И только внешне до самого последнего времени мне удавалось носить непроницаемую для постороннего глаза маску, приличествующую тому обществу, куда я попадал.
Поздним вечером того дня, четвертого апреля, я оказался у тетушки Кушиной. Помню, что глиняного петушка я переложил из кармана пальто в карман брюк и вошел, как обычно.
Народу у тетушки было несметно, и, к счастью, я мог, не участвуя в разговоре, узнать все подробности покушения. В четвертом часу царь выходил после обычной прогулки из Летнего сада в сопровождении племянника и племянницы. Неизвестный выстрелил из пистолета в него. Как говорили, крестьянин Осип Комиссаров ударил убийцу по руке, и пуля пролетела мимо.

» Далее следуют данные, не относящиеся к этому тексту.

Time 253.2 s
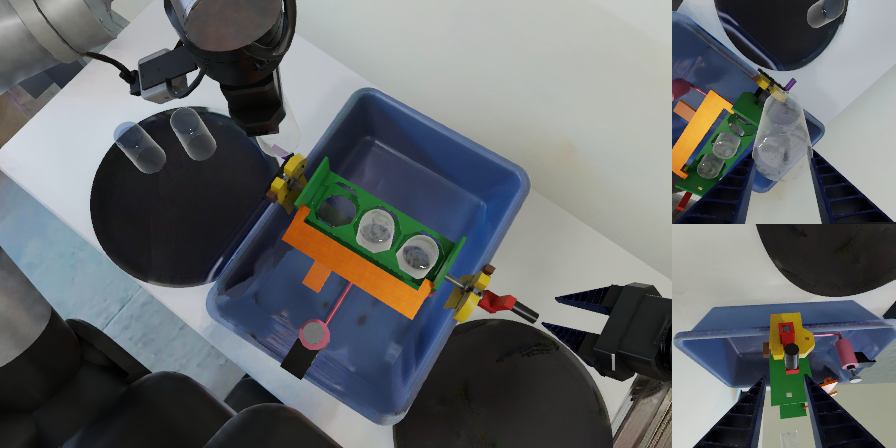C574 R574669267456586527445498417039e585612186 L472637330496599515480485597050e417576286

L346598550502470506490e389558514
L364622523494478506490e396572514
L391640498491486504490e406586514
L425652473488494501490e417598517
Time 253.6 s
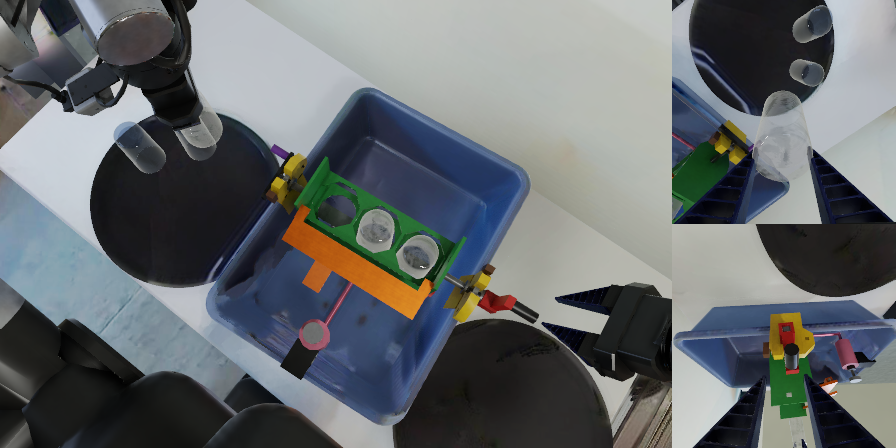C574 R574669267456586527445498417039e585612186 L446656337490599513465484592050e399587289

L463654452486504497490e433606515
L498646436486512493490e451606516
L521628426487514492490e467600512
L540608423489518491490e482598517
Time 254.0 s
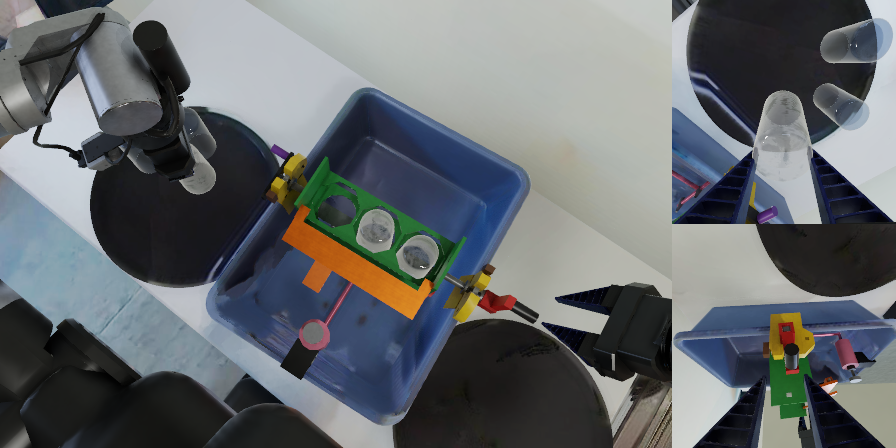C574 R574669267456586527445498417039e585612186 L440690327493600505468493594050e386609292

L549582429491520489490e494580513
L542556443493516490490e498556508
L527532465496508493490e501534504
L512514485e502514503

В салоне все возмущались. Забыв свой благовоспитанный обычай, мужчины ругали грубейшим манером преступника. Прекрасные дамы одна перед другой изыскивали пытки, боясь, что преступник не сознается; предлагали письменно изложить эти пытки шефу жандармов. Всех без исключения раздражало, что пойманный скрыл свое имя и звание, назвавшись крестьянином Петром Алексеевым. И с злорадством добавили: раз что звание неизвестно, на него наложат оковы.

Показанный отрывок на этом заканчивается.